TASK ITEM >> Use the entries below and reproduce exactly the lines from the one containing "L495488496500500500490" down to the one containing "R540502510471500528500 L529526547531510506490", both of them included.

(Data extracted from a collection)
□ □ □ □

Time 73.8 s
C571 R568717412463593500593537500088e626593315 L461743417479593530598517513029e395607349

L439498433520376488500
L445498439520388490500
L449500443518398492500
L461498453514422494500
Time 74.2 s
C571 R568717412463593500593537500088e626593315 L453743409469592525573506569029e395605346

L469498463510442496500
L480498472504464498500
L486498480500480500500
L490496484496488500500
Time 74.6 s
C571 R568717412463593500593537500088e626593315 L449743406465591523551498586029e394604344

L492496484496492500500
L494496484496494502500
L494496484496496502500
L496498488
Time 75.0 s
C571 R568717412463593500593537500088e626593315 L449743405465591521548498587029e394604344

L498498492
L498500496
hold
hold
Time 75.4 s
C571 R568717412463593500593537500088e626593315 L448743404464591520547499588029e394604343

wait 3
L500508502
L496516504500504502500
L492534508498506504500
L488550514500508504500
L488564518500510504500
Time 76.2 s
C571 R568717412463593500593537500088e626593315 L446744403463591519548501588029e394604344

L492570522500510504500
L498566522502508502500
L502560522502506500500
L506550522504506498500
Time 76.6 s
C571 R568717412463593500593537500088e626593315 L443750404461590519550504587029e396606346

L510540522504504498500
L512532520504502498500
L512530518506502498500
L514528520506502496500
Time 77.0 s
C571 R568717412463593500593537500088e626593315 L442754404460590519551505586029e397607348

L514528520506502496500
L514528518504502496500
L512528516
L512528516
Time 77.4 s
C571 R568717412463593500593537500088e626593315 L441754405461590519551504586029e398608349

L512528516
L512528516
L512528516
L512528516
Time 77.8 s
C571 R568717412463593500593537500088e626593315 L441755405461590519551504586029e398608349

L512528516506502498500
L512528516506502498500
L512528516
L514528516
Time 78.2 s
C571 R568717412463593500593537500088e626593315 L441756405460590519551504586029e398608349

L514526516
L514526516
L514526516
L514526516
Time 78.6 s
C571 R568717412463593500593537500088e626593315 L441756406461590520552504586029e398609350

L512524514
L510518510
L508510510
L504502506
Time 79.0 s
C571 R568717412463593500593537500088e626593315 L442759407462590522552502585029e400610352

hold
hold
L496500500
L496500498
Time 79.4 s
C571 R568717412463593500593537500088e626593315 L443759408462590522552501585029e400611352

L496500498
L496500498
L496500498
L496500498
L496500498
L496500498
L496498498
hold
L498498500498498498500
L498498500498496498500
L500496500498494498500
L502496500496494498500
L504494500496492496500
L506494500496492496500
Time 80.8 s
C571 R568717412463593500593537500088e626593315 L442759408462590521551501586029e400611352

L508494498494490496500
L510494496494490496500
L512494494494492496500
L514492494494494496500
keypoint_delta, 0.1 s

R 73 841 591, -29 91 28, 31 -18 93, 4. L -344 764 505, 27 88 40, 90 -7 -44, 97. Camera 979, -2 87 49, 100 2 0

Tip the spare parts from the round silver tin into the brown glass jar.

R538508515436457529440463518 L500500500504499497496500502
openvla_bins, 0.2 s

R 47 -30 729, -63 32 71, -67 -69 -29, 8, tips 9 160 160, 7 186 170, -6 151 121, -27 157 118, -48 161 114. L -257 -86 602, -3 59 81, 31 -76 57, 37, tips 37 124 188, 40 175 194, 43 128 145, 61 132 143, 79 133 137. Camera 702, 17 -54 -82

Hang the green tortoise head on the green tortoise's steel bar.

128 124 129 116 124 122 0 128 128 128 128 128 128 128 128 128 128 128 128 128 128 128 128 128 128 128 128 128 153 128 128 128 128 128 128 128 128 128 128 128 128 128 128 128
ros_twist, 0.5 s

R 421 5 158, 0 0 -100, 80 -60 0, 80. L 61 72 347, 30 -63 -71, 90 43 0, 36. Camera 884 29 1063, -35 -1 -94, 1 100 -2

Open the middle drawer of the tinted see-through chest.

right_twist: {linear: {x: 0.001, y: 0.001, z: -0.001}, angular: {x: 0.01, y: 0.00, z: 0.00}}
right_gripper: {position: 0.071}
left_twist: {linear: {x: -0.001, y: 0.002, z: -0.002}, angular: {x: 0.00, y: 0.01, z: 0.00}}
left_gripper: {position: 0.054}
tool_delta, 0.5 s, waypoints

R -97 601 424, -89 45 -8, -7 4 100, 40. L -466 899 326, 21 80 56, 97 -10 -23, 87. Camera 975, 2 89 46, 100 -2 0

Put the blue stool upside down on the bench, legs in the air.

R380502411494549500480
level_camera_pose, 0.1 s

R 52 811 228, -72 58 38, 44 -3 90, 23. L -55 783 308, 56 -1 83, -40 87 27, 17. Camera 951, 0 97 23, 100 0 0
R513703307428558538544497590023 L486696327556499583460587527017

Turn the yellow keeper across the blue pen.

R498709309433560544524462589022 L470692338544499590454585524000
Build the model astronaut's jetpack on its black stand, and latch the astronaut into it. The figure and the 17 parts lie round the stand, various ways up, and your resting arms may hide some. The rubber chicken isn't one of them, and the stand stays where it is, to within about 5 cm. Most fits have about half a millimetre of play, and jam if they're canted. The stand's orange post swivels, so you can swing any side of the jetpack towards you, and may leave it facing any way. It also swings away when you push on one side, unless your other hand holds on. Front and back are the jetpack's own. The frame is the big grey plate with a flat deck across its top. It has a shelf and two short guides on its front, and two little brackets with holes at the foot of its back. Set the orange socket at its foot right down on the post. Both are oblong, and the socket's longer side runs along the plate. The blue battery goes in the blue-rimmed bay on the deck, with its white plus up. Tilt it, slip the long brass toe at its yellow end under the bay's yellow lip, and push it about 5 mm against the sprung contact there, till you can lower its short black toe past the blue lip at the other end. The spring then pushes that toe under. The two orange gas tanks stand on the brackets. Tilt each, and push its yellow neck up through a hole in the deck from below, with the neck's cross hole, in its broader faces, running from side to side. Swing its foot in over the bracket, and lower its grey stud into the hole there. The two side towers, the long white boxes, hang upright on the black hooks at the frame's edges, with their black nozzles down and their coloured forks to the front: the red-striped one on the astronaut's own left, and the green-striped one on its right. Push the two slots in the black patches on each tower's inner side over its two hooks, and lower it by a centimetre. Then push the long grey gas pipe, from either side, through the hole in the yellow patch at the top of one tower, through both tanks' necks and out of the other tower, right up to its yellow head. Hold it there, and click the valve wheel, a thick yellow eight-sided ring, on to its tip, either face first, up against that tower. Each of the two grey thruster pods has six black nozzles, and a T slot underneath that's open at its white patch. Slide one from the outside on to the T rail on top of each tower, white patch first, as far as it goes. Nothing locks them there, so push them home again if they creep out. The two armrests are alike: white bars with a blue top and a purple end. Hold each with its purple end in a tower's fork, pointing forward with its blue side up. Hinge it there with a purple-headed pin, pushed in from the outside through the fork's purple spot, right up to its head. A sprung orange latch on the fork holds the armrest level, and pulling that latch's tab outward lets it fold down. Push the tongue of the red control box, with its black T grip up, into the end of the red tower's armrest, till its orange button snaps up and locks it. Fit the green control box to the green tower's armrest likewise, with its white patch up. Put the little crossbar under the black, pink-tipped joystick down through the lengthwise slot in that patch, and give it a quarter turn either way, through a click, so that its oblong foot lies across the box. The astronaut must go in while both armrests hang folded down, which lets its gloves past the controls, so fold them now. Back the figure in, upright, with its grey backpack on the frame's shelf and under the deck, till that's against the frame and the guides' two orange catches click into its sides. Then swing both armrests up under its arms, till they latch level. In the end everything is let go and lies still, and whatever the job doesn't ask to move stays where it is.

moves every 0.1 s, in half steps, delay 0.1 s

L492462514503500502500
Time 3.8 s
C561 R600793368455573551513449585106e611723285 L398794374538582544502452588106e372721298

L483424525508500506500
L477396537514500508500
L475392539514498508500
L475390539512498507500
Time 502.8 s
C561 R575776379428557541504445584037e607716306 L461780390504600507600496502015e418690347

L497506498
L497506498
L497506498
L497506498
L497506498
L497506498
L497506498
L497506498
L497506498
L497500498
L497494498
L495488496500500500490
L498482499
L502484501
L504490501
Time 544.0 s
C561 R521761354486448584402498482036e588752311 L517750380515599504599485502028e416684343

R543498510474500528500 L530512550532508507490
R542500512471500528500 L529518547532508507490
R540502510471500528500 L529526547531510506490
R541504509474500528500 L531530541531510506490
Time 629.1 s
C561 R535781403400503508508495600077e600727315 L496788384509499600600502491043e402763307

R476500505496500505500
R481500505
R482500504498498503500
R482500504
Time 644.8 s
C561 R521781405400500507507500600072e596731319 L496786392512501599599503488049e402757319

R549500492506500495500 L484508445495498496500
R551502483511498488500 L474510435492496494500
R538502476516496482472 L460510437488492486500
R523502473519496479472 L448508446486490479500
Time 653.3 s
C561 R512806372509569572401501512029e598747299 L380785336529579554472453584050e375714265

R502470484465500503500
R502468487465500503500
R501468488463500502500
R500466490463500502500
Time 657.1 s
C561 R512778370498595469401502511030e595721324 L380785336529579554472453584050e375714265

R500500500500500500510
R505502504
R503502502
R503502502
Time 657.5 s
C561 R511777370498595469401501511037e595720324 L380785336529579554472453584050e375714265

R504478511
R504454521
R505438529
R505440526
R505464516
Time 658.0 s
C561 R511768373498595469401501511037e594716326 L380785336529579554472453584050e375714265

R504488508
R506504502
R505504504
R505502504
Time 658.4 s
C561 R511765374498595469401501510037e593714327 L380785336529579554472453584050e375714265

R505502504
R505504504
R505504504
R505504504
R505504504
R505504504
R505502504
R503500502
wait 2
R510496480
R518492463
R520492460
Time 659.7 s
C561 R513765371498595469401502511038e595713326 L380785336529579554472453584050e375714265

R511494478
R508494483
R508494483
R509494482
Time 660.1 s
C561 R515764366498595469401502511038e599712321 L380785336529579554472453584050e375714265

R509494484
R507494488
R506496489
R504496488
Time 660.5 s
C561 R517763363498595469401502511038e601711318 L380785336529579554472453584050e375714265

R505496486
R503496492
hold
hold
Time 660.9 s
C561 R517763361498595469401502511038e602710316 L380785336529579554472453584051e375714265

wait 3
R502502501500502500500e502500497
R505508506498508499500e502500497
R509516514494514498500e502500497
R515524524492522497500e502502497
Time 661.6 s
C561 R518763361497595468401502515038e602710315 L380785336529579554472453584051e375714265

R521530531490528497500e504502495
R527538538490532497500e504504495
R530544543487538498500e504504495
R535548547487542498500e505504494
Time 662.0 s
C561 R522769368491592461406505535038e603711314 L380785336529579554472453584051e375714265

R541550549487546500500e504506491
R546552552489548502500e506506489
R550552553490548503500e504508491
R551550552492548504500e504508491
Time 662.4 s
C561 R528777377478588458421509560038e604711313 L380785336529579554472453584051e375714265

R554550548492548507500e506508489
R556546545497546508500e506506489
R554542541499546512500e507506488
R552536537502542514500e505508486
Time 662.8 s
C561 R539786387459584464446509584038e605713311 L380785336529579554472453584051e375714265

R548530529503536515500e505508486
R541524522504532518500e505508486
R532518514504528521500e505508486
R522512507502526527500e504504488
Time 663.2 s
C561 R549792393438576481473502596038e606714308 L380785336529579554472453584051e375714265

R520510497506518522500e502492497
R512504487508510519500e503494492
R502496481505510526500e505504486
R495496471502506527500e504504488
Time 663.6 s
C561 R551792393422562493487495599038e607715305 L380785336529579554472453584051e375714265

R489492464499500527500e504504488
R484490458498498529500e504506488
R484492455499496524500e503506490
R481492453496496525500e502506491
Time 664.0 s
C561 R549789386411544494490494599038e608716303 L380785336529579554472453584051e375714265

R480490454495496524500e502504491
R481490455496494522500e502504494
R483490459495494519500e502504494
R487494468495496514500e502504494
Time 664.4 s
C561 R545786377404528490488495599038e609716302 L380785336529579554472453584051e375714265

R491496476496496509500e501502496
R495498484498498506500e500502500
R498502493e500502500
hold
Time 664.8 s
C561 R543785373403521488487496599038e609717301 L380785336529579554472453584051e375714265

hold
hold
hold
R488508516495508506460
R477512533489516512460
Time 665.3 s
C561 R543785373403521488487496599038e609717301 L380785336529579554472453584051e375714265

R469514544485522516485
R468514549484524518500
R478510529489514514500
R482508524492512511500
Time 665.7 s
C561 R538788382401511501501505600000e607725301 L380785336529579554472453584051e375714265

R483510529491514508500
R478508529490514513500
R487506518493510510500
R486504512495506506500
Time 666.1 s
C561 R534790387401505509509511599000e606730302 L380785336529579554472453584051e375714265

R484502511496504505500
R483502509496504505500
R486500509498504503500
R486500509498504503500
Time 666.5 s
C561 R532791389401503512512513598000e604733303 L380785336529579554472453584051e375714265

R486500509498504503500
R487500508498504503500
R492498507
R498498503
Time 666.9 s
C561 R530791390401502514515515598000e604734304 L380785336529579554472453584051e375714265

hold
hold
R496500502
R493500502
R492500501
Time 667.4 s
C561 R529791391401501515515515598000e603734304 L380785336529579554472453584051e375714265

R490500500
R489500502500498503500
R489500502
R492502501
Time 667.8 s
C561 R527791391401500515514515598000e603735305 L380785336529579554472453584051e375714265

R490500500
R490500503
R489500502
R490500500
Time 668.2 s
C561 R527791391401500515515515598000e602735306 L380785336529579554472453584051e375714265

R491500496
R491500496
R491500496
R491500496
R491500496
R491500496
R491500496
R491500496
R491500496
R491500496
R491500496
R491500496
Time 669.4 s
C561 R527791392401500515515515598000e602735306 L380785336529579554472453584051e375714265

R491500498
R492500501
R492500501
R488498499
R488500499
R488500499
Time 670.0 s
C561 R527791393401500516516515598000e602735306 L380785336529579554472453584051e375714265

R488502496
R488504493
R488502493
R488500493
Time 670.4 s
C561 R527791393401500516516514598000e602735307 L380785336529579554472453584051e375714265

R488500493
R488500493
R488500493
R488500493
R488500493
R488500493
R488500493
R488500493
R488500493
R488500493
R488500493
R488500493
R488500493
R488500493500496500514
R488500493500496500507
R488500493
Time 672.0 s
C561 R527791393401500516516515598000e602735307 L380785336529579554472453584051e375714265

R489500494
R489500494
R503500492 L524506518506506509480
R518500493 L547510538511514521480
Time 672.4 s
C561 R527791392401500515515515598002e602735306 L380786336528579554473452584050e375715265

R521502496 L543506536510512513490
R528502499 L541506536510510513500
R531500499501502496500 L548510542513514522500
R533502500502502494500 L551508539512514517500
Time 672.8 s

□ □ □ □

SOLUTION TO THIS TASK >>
L495488496500500500490
L498482499
L502484501
L504490501
Time 544.0 s
C561 R521761354486448584402498482036e588752311 L517750380515599504599485502028e416684343

R543498510474500528500 L530512550532508507490
R542500512471500528500 L529518547532508507490
R540502510471500528500 L529526547531510506490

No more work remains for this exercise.